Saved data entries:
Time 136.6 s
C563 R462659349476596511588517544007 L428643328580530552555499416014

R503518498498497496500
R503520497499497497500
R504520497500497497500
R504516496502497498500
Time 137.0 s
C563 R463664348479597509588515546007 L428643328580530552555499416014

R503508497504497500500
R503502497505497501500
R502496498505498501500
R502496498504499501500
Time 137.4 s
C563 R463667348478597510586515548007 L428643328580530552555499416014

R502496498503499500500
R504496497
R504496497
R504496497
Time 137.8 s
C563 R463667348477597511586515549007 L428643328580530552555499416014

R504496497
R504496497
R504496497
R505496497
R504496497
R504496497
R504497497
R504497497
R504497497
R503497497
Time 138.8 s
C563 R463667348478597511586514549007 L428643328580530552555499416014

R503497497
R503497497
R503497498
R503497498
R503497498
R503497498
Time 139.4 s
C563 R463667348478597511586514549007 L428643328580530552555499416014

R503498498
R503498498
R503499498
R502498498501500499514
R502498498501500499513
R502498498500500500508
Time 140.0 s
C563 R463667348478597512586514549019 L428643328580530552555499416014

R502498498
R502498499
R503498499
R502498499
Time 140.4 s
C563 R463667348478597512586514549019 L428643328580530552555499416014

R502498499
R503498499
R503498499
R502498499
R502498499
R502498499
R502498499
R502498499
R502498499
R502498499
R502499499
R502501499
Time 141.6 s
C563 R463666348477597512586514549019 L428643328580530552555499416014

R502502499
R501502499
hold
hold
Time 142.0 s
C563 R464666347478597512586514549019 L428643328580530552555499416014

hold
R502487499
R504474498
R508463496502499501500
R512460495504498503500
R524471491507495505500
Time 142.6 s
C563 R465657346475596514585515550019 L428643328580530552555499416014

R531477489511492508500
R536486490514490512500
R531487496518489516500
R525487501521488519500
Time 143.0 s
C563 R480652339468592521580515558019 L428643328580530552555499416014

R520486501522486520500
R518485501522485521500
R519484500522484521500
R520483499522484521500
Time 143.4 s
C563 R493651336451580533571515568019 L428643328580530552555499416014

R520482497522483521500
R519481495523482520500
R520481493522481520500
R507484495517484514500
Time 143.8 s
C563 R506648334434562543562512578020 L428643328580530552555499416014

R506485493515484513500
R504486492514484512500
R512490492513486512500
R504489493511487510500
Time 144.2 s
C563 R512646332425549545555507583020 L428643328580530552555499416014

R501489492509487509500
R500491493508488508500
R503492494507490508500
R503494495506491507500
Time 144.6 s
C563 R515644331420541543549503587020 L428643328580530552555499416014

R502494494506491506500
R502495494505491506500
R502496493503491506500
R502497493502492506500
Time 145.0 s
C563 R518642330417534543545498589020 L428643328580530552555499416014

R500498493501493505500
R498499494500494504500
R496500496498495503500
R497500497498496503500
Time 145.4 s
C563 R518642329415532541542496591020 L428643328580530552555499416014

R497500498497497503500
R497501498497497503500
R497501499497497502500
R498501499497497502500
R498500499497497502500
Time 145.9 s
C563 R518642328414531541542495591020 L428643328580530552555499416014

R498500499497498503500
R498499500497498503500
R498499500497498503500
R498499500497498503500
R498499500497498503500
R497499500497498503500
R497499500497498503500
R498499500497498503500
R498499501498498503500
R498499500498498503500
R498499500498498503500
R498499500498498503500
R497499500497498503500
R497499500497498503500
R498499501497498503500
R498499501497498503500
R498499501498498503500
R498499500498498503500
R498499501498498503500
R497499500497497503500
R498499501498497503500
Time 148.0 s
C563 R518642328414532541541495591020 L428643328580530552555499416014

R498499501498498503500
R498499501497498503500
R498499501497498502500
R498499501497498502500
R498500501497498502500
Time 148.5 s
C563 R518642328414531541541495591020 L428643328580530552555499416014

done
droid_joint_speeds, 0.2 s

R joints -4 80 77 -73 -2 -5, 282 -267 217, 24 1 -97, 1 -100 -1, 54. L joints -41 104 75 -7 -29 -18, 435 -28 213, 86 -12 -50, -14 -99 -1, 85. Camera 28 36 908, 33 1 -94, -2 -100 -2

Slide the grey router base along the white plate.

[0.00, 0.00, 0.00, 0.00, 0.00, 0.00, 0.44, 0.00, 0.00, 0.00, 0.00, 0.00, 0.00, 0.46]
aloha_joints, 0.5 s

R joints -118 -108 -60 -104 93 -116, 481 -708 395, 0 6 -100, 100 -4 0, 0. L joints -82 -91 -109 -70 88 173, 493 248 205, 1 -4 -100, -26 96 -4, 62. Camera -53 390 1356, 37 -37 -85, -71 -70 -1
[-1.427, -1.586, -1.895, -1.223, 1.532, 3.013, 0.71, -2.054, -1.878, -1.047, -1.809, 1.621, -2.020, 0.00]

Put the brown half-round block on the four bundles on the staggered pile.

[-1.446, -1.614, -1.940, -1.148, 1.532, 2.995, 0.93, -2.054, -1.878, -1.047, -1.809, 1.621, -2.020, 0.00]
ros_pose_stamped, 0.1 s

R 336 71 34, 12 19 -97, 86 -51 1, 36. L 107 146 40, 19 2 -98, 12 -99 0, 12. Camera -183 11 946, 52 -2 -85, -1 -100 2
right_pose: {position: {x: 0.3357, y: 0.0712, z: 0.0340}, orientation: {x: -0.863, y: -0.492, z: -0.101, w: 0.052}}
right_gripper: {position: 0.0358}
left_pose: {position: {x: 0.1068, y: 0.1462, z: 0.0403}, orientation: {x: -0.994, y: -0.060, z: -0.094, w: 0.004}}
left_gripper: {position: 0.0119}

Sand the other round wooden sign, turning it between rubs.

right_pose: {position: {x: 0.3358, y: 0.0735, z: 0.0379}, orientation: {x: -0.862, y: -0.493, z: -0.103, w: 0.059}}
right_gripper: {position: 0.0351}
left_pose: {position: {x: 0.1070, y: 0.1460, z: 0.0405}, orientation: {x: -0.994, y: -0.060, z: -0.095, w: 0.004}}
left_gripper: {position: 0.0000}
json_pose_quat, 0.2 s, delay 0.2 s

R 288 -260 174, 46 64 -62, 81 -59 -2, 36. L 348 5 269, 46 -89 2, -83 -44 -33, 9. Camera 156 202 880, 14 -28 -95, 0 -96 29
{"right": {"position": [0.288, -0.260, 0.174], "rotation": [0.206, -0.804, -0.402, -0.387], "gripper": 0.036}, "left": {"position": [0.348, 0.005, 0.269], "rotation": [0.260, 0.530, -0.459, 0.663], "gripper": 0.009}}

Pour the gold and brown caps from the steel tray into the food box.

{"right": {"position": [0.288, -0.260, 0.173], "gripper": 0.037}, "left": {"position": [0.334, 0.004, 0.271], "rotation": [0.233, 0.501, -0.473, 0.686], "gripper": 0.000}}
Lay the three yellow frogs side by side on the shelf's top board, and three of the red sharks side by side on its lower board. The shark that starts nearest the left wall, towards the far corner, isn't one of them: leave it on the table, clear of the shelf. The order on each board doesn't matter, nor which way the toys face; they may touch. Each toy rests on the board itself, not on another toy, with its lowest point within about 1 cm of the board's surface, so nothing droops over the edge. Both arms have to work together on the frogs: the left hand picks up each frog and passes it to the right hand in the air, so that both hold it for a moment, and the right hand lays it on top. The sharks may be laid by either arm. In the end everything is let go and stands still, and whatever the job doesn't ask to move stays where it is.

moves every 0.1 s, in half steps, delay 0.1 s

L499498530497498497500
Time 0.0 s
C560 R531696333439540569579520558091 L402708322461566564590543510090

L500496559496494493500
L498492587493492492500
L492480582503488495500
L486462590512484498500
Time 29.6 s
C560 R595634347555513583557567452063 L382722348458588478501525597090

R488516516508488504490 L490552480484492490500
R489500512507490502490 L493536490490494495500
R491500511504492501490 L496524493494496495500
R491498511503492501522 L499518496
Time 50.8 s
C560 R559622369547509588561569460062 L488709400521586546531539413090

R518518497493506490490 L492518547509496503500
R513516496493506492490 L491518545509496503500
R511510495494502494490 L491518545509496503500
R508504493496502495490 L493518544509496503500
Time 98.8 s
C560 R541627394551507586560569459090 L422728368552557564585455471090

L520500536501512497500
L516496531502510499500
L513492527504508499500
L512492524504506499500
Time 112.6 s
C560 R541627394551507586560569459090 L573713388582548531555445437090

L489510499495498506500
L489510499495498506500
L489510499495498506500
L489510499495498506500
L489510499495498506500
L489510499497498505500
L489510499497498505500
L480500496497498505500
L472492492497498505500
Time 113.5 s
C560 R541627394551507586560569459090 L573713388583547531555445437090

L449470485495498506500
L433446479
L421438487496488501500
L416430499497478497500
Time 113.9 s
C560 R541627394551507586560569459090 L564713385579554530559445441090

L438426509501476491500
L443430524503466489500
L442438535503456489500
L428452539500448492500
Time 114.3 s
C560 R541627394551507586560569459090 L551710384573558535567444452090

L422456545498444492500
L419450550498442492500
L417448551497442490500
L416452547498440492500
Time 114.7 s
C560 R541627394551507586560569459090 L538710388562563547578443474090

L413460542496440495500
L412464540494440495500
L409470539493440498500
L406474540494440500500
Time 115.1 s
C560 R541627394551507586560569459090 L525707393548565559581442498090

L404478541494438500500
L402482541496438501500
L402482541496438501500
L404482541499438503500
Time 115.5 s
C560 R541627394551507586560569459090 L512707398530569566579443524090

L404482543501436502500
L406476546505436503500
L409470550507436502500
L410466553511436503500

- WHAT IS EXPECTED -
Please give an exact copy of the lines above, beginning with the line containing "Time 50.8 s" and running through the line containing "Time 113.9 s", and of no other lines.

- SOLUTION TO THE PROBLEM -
Time 50.8 s
C560 R559622369547509588561569460062 L488709400521586546531539413090

R518518497493506490490 L492518547509496503500
R513516496493506492490 L491518545509496503500
R511510495494502494490 L491518545509496503500
R508504493496502495490 L493518544509496503500
Time 98.8 s
C560 R541627394551507586560569459090 L422728368552557564585455471090

L520500536501512497500
L516496531502510499500
L513492527504508499500
L512492524504506499500
Time 112.6 s
C560 R541627394551507586560569459090 L573713388582548531555445437090

L489510499495498506500
L489510499495498506500
L489510499495498506500
L489510499495498506500
L489510499495498506500
L489510499497498505500
L489510499497498505500
L480500496497498505500
L472492492497498505500
Time 113.5 s
C560 R541627394551507586560569459090 L573713388583547531555445437090

L449470485495498506500
L433446479
L421438487496488501500
L416430499497478497500
Time 113.9 s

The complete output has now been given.